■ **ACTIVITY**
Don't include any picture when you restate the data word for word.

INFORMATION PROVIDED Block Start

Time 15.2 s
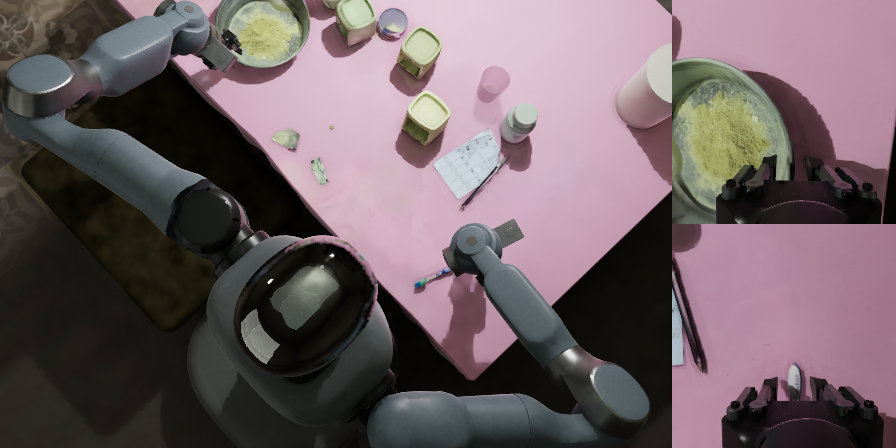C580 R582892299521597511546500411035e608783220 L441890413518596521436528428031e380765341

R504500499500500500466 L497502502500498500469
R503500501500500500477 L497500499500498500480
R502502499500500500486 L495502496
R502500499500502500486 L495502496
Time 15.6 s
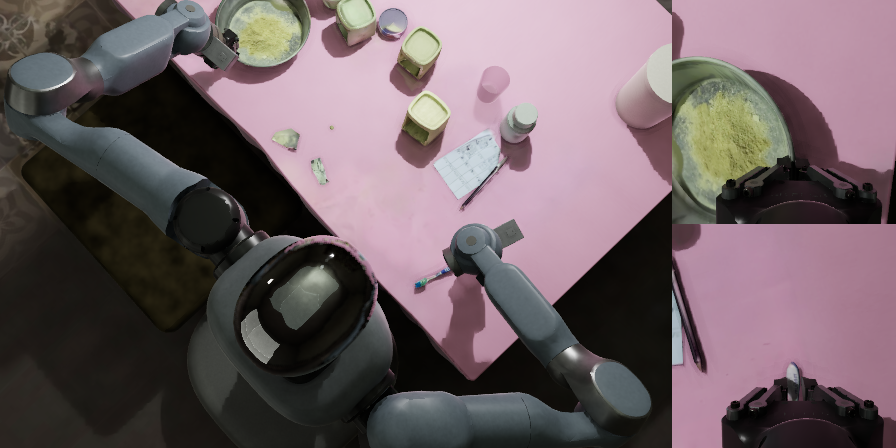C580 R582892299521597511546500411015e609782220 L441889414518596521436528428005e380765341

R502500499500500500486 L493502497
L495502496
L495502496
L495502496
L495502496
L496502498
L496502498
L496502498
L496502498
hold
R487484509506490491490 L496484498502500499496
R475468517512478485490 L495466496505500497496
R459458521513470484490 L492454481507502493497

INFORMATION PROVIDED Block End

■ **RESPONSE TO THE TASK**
Time 15.2 s
C580 R582892299521597511546500411035e608783220 L441890413518596521436528428031e380765341

R504500499500500500466 L497502502500498500469
R503500501500500500477 L497500499500498500480
R502502499500500500486 L495502496
R502500499500502500486 L495502496
Time 15.6 s
C580 R582892299521597511546500411015e609782220 L441889414518596521436528428005e380765341

R502500499500500500486 L493502497
L495502496
L495502496
L495502496
L495502496
L496502498
L496502498
L496502498
L496502498
hold
R487484509506490491490 L496484498502500499496
R475468517512478485490 L495466496505500497496
R459458521513470484490 L492454481507502493497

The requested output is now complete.